A long time ago, when children were taken seriously, the Lacustrians lived happily in Blackbird Valley beside Pine Lake. In the mornings they would gather fruit in the wood or catch fish in the lake, and the rest of the day everybody did what they liked best - making music, painting cave walls, collecting shells, telling stories or just taking a walk. They only spoke when it was necessary, and while they had lots of time, they had no time for small talk.

But one day a strange bunch of pale people approached their valley. Some of them had weapons, and they all carried stakes. When they arrived, each of them put several stakes in the ground, after which they proceeded to the woods where they did the same.

‘What is going on?’ asked the Lacustrians’ chieftain.
‘We are staking our claims,’ one of the strangers replied. ‘This land belongs to us now.’
‘But we have been gathering fruit and hunting game here since time began.’
‘Have you staked a claim?’ the stranger asked.
‘No,’ replied the chieftain.
‘Well then,’ the other said and pushed him aside.
The chieftain was stumped. ‘Who says we have to stake claims?’ but the other ignored his question.

The chieftain approached another pale one. ‘If you claim the wood, what will we eat?’
‘We not only claim the wood but the lake as well. But if you work for us, we will sell you food.’
‘What kind of work?’
‘Anything we need done. First of all, you can build a wall around the wood to make sure nobody trespasses.’

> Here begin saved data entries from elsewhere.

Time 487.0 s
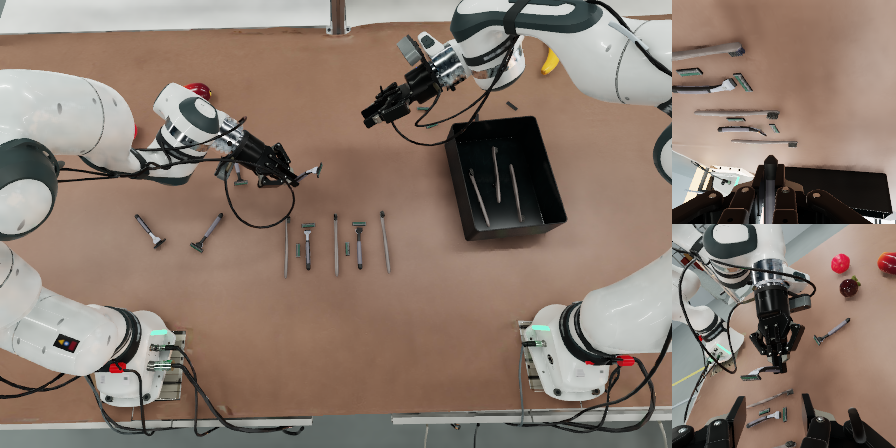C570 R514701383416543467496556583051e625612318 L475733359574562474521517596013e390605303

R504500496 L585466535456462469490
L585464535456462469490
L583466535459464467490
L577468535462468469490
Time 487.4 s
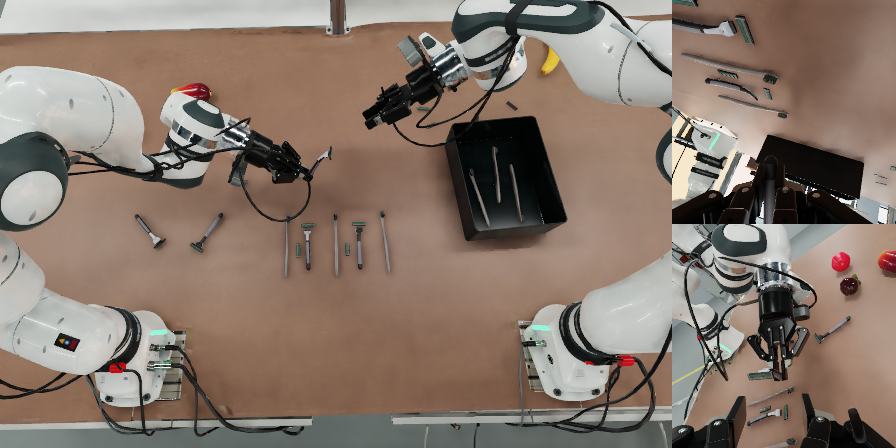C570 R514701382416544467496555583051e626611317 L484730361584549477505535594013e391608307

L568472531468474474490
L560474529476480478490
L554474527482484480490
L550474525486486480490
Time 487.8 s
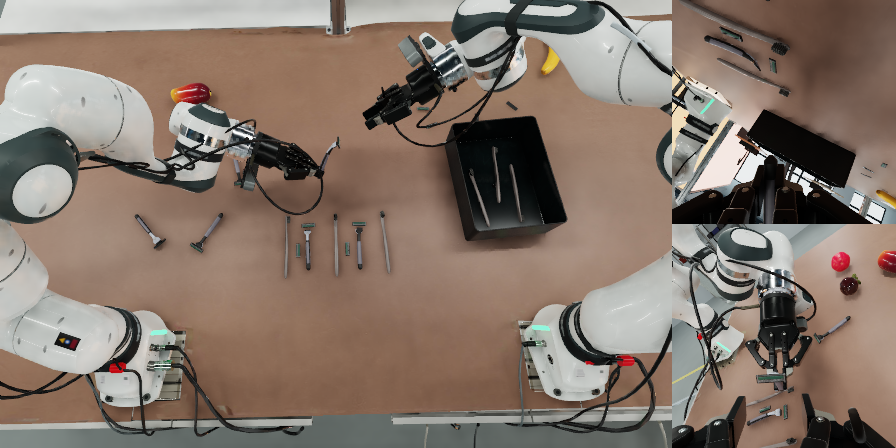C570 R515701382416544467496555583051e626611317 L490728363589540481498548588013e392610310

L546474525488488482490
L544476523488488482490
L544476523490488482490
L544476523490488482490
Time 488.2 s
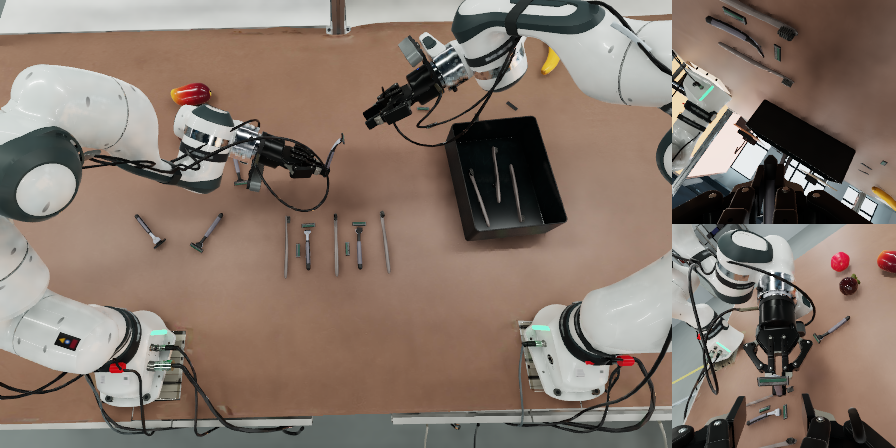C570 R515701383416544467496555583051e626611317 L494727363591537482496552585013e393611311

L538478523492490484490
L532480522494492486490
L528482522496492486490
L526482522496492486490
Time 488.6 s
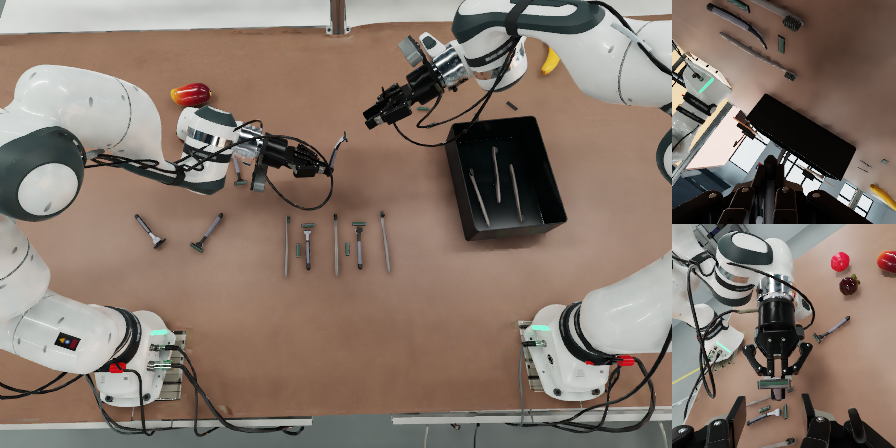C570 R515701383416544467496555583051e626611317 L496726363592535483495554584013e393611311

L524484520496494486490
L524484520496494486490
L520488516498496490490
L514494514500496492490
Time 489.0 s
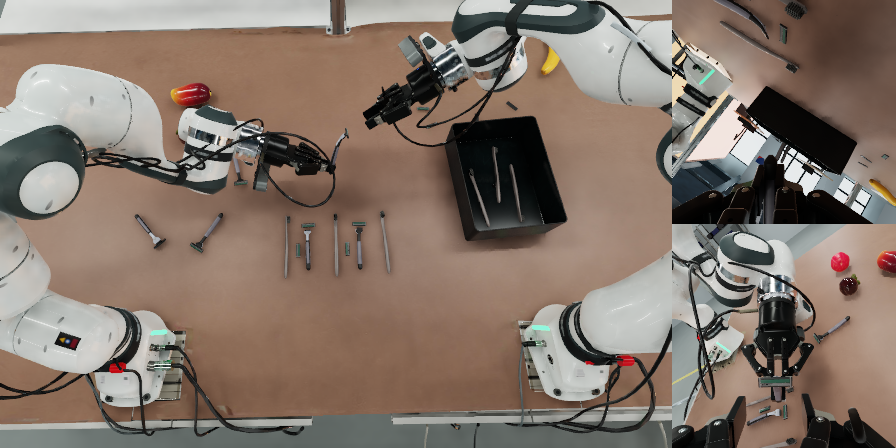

As the strangers headed for the hill to build their homes, the chieftain gathered the people of the village and discussed the situation.
‘They haven’t planted the wood, and they haven’t made the fruits in it,’ someone said. ‘How could it be theirs?’
‘We’ve always welcomed strangers,’ another commented, ‘but these people try to rob us of everything we have.’
Everybody was furious about the intruders’ arrogant behaviour and sense of entitlement, and it was decided to chase them away. The Lacustrians had no weapons of their own, but they picked up sticks and stones, and they were sure that even though the Greedies, as they called the newcomers, had swords and spears, they could beat them - after all, there were hundreds of Lacustrians against a few dozen Greedies.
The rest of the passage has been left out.